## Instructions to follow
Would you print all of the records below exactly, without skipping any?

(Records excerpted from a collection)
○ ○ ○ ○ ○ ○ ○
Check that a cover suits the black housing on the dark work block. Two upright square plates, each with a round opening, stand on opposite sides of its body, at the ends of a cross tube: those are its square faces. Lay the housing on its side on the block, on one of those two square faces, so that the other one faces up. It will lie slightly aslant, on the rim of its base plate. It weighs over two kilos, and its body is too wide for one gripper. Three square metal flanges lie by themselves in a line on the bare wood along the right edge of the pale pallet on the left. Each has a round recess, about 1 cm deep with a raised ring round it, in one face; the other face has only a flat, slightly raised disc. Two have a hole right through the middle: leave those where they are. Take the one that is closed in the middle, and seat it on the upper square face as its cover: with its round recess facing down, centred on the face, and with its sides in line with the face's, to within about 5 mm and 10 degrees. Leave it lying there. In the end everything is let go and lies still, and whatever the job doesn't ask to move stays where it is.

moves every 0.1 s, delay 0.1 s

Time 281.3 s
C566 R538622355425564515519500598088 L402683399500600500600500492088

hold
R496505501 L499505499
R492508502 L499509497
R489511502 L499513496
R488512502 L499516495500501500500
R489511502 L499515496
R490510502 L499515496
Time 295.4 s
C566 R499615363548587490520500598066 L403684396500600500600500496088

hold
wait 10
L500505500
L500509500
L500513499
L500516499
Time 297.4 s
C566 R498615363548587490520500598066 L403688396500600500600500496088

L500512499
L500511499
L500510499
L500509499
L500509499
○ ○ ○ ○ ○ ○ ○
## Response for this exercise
Check that a cover suits the black housing on the dark work block. Two upright square plates, each with a round opening, stand on opposite sides of its body, at the ends of a cross tube: those are its square faces. Lay the housing on its side on the block, on one of those two square faces, so that the other one faces up. It will lie slightly aslant, on the rim of its base plate. It weighs over two kilos, and its body is too wide for one gripper. Three square metal flanges lie by themselves in a line on the bare wood along the right edge of the pale pallet on the left. Each has a round recess, about 1 cm deep with a raised ring round it, in one face; the other face has only a flat, slightly raised disc. Two have a hole right through the middle: leave those where they are. Take the one that is closed in the middle, and seat it on the upper square face as its cover: with its round recess facing down, centred on the face, and with its sides in line with the face's, to within about 5 mm and 10 degrees. Leave it lying there. In the end everything is let go and lies still, and whatever the job doesn't ask to move stays where it is.

moves every 0.1 s, delay 0.1 s

Time 281.3 s
C566 R538622355425564515519500598088 L402683399500600500600500492088

hold
R496505501 L499505499
R492508502 L499509497
R489511502 L499513496
R488512502 L499516495500501500500
R489511502 L499515496
R490510502 L499515496
Time 295.4 s
C566 R499615363548587490520500598066 L403684396500600500600500496088

hold
wait 10
L500505500
L500509500
L500513499
L500516499
Time 297.4 s
C566 R498615363548587490520500598066 L403688396500600500600500496088

L500512499
L500511499
L500510499
L500509499
L500509499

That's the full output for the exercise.